Commentaire • 0
Sur la décision
| Référence : | TJ Paris, ps ctx protection soc. 5, 6 janv. 2026, n° 22/03040 |
|---|---|
| Numéro(s) : | 22/03040 |
| Importance : | Inédit |
| Dispositif : | Fait droit à l'ensemble des demandes du ou des demandeurs sans accorder de délais d'exécution au défendeur |
| Date de dernière mise à jour : | 14 janvier 2026 |
| Lire la décision sur le site de la juridiction |
Texte intégral
TRIBUNAL
JUDICIAIRE
DE [Localité 5] [1]
[1] 2 Expéditions exécutoires délivrées aux parties par LRAR le : 06.01.2026
1 Expédition délivrée à l’avocat par LS le : 06.01.2026
■
PS ctx protection soc 5
N° RG 22/03040 – N° Portalis 352J-W-B7G-CYPM2
N° MINUTE :
Requête du :
20 Novembre 2022
JUGEMENT
rendu le 06 Janvier 2026
DEMANDERESSE
[6],
dont le siège social est sis [Adresse 2]
représentée par Me Kévin BOUTHIER, avocat au barreau de PARIS, vestiaire : #P0027
DÉFENDEUR
Monsieur [F] [H],
demeurant [Adresse 4] -
dispensé de comparution
COMPOSITION DU TRIBUNAL
Monsieur BEHMOIRAS, Vice-Président
Monsieur GUEZ, Assesseur
Monsieur LEMIALE, Assesseur
assistés de Alexis QUENEHEN, Greffier
DEBATS
A l’audience du 18 Novembre 2025 tenue en audience publique avis a été donné aux parties que le jugement serait rendu par mise à disposition au greffe le 06 Janvier 2026.
JUGEMENT
Contradictoire
en dernier ressort
EXPOSE DU LITIGE
Par courrier recommandé avec accusé réception en date du 19 mai 2022, la [1] a notifié à Monsieur [F] [H] une mise en demeure de payer la somme de 780,41€ au titre des cotisations et contributions sociales dues pour la période de l’année 2021.

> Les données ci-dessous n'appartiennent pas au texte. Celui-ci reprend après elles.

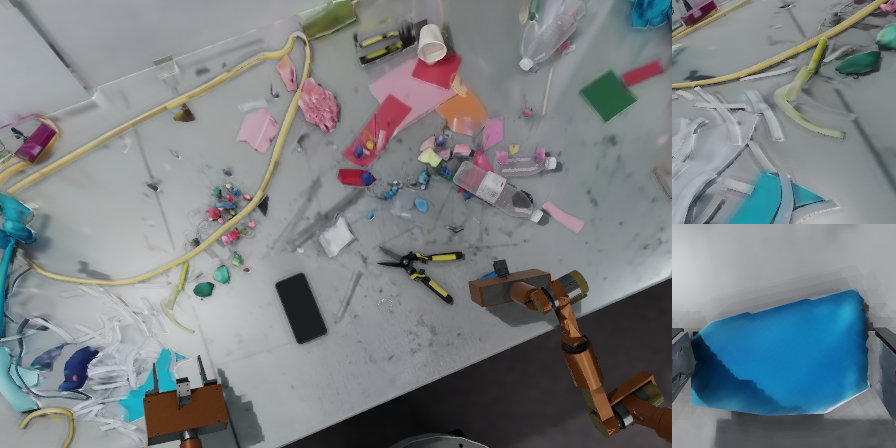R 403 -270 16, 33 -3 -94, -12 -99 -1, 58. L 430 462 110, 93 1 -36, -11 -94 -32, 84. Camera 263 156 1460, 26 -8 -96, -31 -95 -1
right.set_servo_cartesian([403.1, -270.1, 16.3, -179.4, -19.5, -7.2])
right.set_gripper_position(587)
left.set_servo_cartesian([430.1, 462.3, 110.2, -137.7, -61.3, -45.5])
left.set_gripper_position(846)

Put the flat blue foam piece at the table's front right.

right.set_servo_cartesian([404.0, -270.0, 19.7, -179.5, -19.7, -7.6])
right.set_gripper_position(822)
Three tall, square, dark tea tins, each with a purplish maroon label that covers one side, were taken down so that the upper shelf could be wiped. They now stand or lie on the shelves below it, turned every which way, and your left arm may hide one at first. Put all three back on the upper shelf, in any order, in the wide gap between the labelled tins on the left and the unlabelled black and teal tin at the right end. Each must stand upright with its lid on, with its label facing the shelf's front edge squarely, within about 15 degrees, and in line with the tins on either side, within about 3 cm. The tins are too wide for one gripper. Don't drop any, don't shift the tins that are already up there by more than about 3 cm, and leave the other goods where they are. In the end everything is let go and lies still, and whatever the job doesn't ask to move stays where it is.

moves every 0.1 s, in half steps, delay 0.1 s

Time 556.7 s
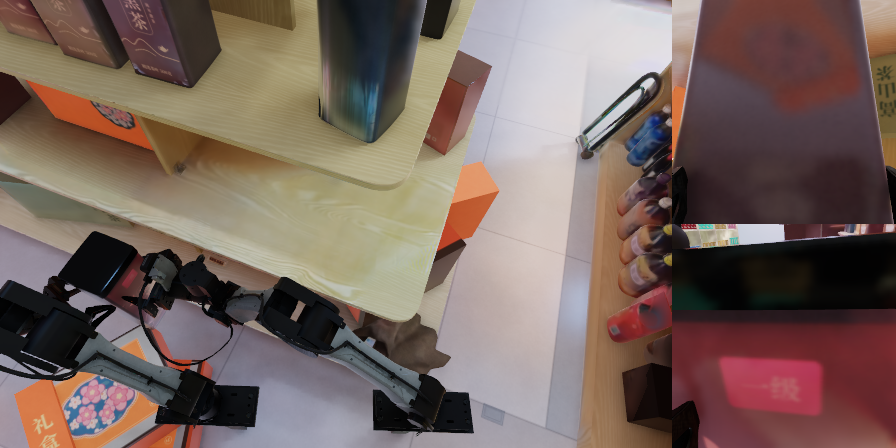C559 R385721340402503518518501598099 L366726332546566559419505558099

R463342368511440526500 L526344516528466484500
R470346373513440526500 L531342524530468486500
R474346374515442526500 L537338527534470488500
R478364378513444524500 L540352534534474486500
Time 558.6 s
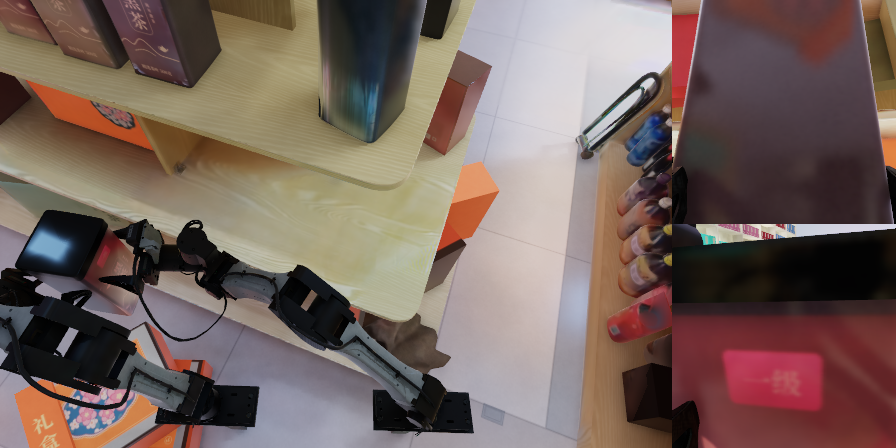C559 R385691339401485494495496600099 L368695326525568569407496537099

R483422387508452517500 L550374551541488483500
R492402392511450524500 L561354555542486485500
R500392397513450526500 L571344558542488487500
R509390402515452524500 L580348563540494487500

L’accusé réception de cette mise en demeure n’est pas produit aux débats mais, par courrier du 10 juin 2022, Monsieur [F] [H] a contesté cette mise en demeure devant la Commission de recours amiable.
Par la suite, la [1] a émis une contrainte le 4 octobre 2022 pour le même montant et la même période.

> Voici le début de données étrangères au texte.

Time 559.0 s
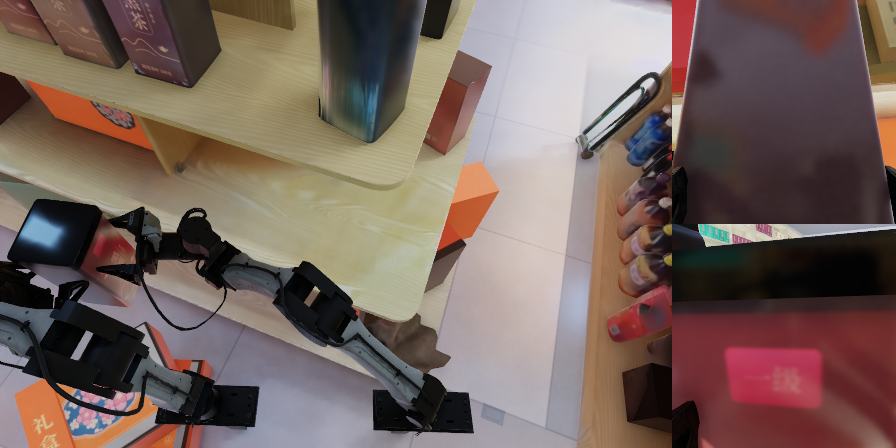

Par acte signifié le 26 novembre 2022 selon les termes de l’article 8 paragraphe 2 du règlement UE 2020/1784, la [1] lui a fait délivrer cette contrainte pour un montant total de 898,17€ comprenant le principal, les intérêts et les dépens.
Par lettre recommandé avec accusé réception, adressée le 20 novembre 2022, Monsieur [F] [H] a saisi le pôle social du tribunal judiciaire de Paris d’une opposition à cette contrainte.
Les parties ont été convoquées à l’audience du 18 novembre 2025, date à laquelle l’affaire a été plaidée avec un délibéré fixé au 6 janvier 2026.
Oralement et par ses conclusions signifiées au défendeur par acte du 18 septembre 2025 et auxquelles il est reporté pour l’exposé des moyens en droit et en fait conformément à l’article 455 du Code de procédure civile, l’URSSAF [3], régulièrement représentée venant aux droits de la [1], a sollicité le rejet de l’opposition de Monsieur [F] [H] en ce qu’elle n’est pas motivée et a demandé la validation de la contrainte pour un montant de 780,41 €, soit 743,25€ en principal et 37,16 en majoration ainsi que les dépens en précisant qu’il s’agit de cotisations dont le montant n’a pas été pertinemment contesté s’agissant de la date de cessation d’activité.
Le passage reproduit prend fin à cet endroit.